Kanal News Liputan6.com melaporkan, menurut Pengamat Ekonomi Universitas Muhammadiyah Bengkulu, Surya Vandiantara, Presiden Prabowo Subianto perlu turun tangan menunda kenaikan PPN 12 persen. Kenaikan tarif PPN mulai 1 Januari 2025 memang telah diatur dalam Undang-Undang Nomor 7 Tahun 2021 tentang Harmonisasi Peraturan Perpajakan (HPP).

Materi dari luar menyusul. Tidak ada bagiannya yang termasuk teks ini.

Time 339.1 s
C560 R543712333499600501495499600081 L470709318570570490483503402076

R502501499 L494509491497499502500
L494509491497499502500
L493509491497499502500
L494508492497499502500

Namun, ketentuan itu bisa dengan mudah diubah jika ada kemauan politik dari Presiden Prabowo lewat Anggaran Pendapatan dan Belanja Negara Perubahan (APBN-P) 2025. "Tersedia ruang untuk pemerintah mengajukan RAPBN Penyesuaian apabila ada perubahan kebijakan-kebijakan fiskal," kata Surya, Kamis, 26 Desember 2024.

UU HPP yang disahkan di era Presiden Joko Widodo pun telah memberi ruang bagi perubahan tarif PPN. Dalam pasal 7 ayat (3) UU HPP, diatur bahwa tarif PPN dapat diubah paling rendah lima persen dan paling tinggi 15 persen.

Selanjutnya, dalam pasal 7 ayat (4) UU HPP dijelaskan bahwa perubahan tarif PPN diatur dengan peraturan pemerintah, setelah disampaikan pemerintah pada DPR untuk dibahas dan disepakati dalam penyusunan RAPBN. "Pemerintahan Presiden Prabowo dapat menyesuaikan tarif PPN 12 persen melalui mekanisme APBN Perubahan," kata Surya. 

4 dari 4 halaman

Kemauan Politik dari Prabowo

Surya menambahkan, dalam UU APBN 2025 juga tersedia ruang bagi pemerintah mengajukan RAPBN perubahan, apabila terdapat perubahan-perubahan kebijakan fiskal. Hal itu secara tegas diatur dalam Pasal 42 UU APBN 2025. Ia pun meyakini, Presiden Prabowo akan mendapat dukungan penuh dari DPR jika mengajukan perubahan ini. 

Sebab, hampir seluruh fraksi di DPR kini adalah bagian dari koalisi pemerintahan Prabowo-Gibran. Setelah RAPBN disetujui menjadi UU APBN, pemerintah tinggal menerbitkan PP tentang tarif PPN. "Artinya, hanya butuh kemauan politik dari Presiden Prabowo untuk membatalkan kenaikan PPN," tegas dia.

Senada, Direktur Eksekutif Institute for Development of Economics and Finance (Indef), Esther Sri Astuti, mengusulkan Presiden Prabowo mempertimbangkan penerbitan Peraturan Pemerintah Pengganti Undang-Undang (Perppu) untuk menunda kenaikan PPN. Menurutnya, langkah ini tidak hanya legal, tapi juga realistis, mengingat kondisi ekonomi saat ini yang masih lesu.

"Ini soal kemauan politik. Penerbitan Perppu memungkinkan pemerintah menunda kebijakan tersebut karena daya beli masyarakat belum pulih. Jika dipaksakan, kenaikan PPN justru bisa memperlambat pemulihan ekonomi," ujar Esther pada wartawan, Kamis, 26 Desember 2024.